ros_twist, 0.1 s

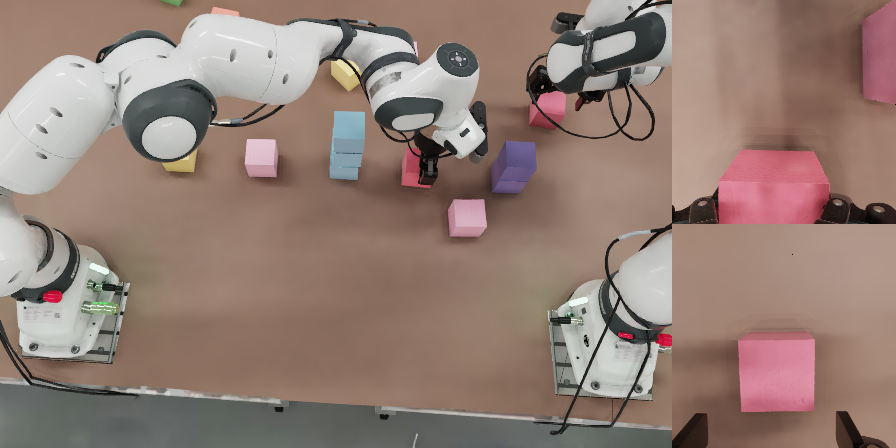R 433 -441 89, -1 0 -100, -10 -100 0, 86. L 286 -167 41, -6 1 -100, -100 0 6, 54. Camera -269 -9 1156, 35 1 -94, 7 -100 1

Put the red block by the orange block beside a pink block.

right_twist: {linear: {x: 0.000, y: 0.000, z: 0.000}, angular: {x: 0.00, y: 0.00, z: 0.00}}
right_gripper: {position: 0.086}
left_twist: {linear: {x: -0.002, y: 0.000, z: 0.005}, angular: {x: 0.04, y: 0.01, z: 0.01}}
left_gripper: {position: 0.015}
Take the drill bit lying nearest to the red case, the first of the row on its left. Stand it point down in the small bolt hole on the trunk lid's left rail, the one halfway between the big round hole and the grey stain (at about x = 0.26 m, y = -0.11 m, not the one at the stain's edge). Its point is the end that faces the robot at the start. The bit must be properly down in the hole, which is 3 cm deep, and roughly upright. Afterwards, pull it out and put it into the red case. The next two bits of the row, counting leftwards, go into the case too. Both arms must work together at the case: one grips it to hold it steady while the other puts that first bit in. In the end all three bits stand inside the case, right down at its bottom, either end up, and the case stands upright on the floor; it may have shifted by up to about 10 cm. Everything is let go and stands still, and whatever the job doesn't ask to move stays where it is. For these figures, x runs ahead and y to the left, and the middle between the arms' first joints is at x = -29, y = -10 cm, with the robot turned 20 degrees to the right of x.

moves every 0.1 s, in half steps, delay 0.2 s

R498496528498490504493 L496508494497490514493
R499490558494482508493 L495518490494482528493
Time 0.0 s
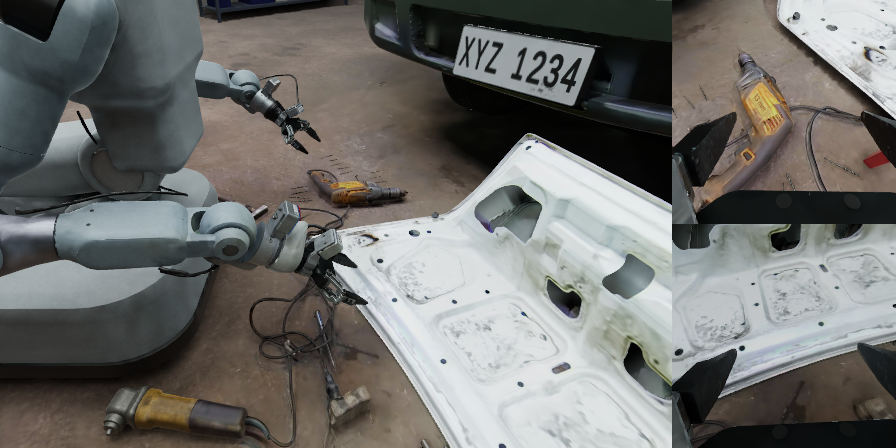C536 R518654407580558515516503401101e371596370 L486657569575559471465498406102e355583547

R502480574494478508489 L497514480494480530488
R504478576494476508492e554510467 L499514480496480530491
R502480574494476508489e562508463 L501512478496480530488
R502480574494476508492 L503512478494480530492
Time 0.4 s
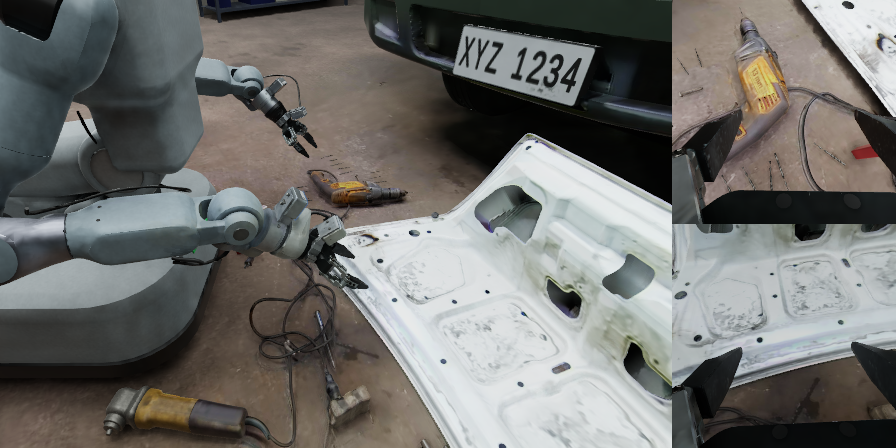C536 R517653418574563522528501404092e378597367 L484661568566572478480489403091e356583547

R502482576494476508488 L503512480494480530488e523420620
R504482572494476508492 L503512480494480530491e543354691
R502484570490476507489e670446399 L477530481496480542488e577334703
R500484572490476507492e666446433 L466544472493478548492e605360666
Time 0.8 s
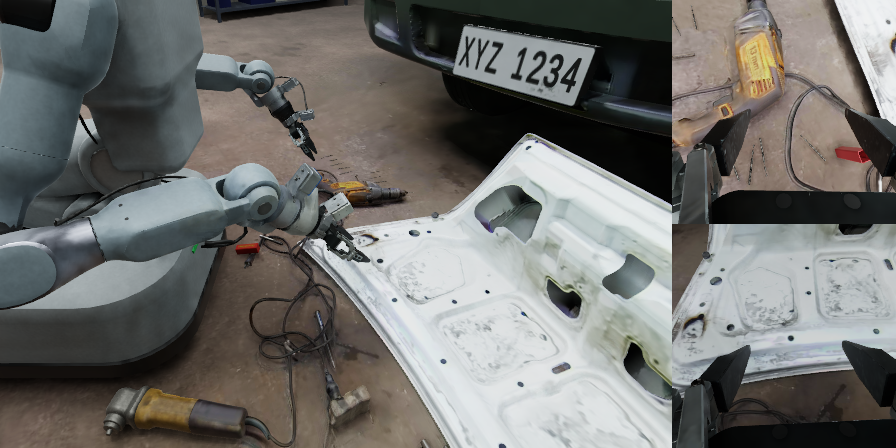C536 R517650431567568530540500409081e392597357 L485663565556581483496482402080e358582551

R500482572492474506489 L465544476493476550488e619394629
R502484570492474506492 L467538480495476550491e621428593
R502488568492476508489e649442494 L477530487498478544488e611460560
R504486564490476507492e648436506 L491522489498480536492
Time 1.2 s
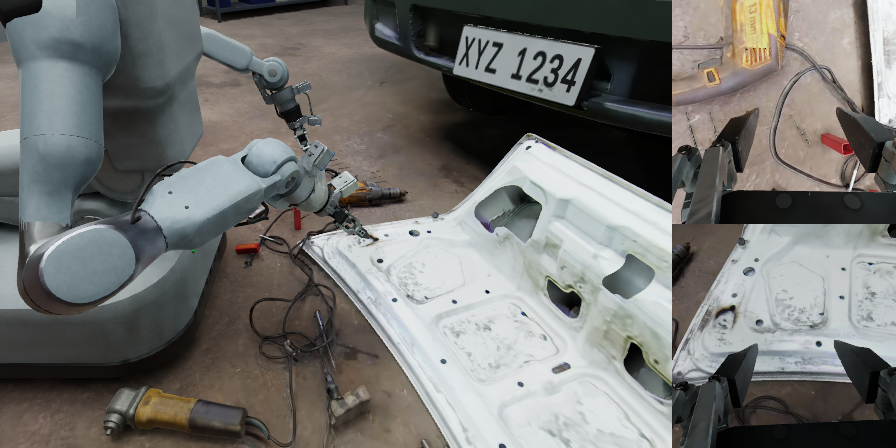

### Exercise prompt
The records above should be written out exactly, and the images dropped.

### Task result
ros_twist, 0.1 s

R 433 -441 89, -1 0 -100, -10 -100 0, 86. L 286 -167 41, -6 1 -100, -100 0 6, 54. Camera -269 -9 1156, 35 1 -94, 7 -100 1

Put the red block by the orange block beside a pink block.

right_twist: {linear: {x: 0.000, y: 0.000, z: 0.000}, angular: {x: 0.00, y: 0.00, z: 0.00}}
right_gripper: {position: 0.086}
left_twist: {linear: {x: -0.002, y: 0.000, z: 0.005}, angular: {x: 0.04, y: 0.01, z: 0.01}}
left_gripper: {position: 0.015}
Take the drill bit lying nearest to the red case, the first of the row on its left. Stand it point down in the small bolt hole on the trunk lid's left rail, the one halfway between the big round hole and the grey stain (at about x = 0.26 m, y = -0.11 m, not the one at the stain's edge). Its point is the end that faces the robot at the start. The bit must be properly down in the hole, which is 3 cm deep, and roughly upright. Afterwards, pull it out and put it into the red case. The next two bits of the row, counting leftwards, go into the case too. Both arms must work together at the case: one grips it to hold it steady while the other puts that first bit in. In the end all three bits stand inside the case, right down at its bottom, either end up, and the case stands upright on the floor; it may have shifted by up to about 10 cm. Everything is let go and stands still, and whatever the job doesn't ask to move stays where it is. For these figures, x runs ahead and y to the left, and the middle between the arms' first joints is at x = -29, y = -10 cm, with the robot turned 20 degrees to the right of x.

moves every 0.1 s, in half steps, delay 0.2 s

R498496528498490504493 L496508494497490514493
R499490558494482508493 L495518490494482528493
Time 0.0 s
C536 R518654407580558515516503401101e371596370 L486657569575559471465498406102e355583547

R502480574494478508489 L497514480494480530488
R504478576494476508492e554510467 L499514480496480530491
R502480574494476508489e562508463 L501512478496480530488
R502480574494476508492 L503512478494480530492
Time 0.4 s
C536 R517653418574563522528501404092e378597367 L484661568566572478480489403091e356583547

R502482576494476508488 L503512480494480530488e523420620
R504482572494476508492 L503512480494480530491e543354691
R502484570490476507489e670446399 L477530481496480542488e577334703
R500484572490476507492e666446433 L466544472493478548492e605360666
Time 0.8 s
C536 R517650431567568530540500409081e392597357 L485663565556581483496482402080e358582551

R500482572492474506489 L465544476493476550488e619394629
R502484570492474506492 L467538480495476550491e621428593
R502488568492476508489e649442494 L477530487498478544488e611460560
R504486564490476507492e648436506 L491522489498480536492
Time 1.2 s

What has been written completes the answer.